Abstract: Background: The loss of effective atrial contraction is associated with an increased thromboembolic risk.
Aim: To study the electromechanical coupling of the atria in patients with paroxysmal atrial fibrillation (time of occurrence of the episodes <48 hours) using pulsed-wave tissue Doppler imaging.
Materials and methods: The study included 51 patients (26 men, 25 women; mean age 59.84±1.60 years) and 52 controls (26 men, 26 women; 59.50±1.46 years) without evidence to date for episodes of atrial fibrillation. We studied atrial electromechanical delay in lateral mitral annulus (P-A'MV) (ms) and tricuspid annulus (P-A'TV) (ms) as well as interatrial dyssynchrony (IAD) ((P-A'MV) - (P-A'TV)) (ms). The echocardiographic study in patients was performed on the twenty fourth hour and twenty-eighth day after the restoration of sinus rhythm. In controls the echocardiographic indicators were defined once.
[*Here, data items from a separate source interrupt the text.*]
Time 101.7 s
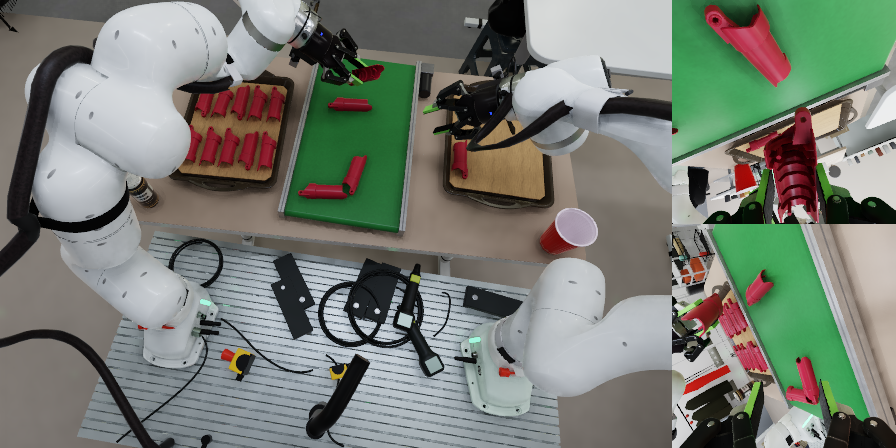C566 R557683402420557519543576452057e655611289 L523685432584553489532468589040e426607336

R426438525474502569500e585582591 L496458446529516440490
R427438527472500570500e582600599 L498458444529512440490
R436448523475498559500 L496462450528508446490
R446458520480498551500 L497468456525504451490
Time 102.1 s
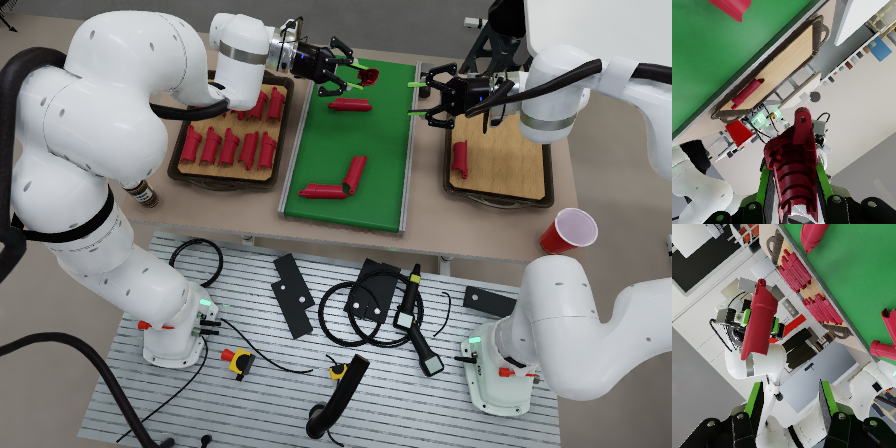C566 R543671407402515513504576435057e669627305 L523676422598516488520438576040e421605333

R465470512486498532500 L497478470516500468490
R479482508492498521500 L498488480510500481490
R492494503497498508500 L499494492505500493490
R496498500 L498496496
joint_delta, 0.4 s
Results: P- A'MV in patients with PAF was significantly prolonged compared to controls on the twenty-fourth hour as well as twenty-eighth day after the restoration of sinus rhythm (124.7±5.54 vs 106.80±2.30 ms, p=0.002; 123.2±6.12 vs 106.80±2.30 ms, p=0.006 respectively). The measurement of P- A'TV showed no difference in the indicator in patients and controls (91.24±4.79 vs 87.64±1.85 ms, p=0.44; 91.70±4.92 vs 87.64±1.85 ms, p=0.38 respectively). There is an increased IAD in patients with PAF compared to controls in both measurements (31.63±3.57 vs 18.64±1.35 ms, p<0.001; 31.55±2.75 vs 18.64±1.35 ms, p<0.001).
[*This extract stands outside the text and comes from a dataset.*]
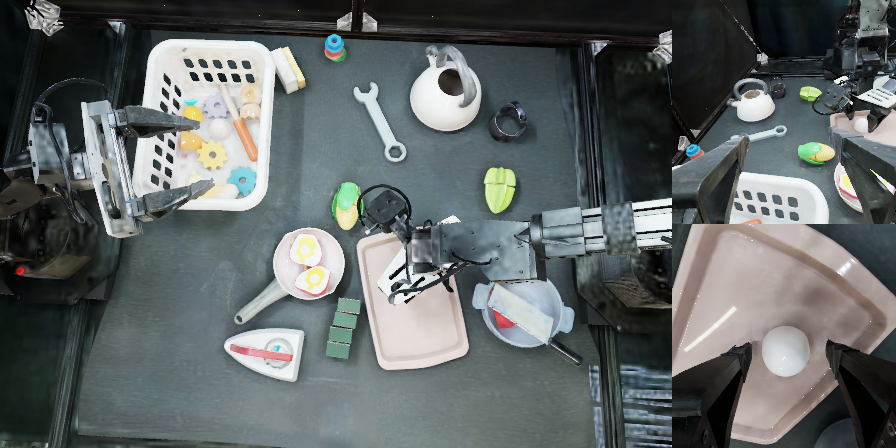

Conclusion: Our study found prolonged atrial electromechanical delay and interatrial dyssynchrony after manifestation of PAF. The short episodes of arrhythmia lead to impaired electromechanical coupling for a long period of time. In this sense AF paroxysms are a major prerequisite for relapses of the disease and significantly increase the risk of embologenic accidents.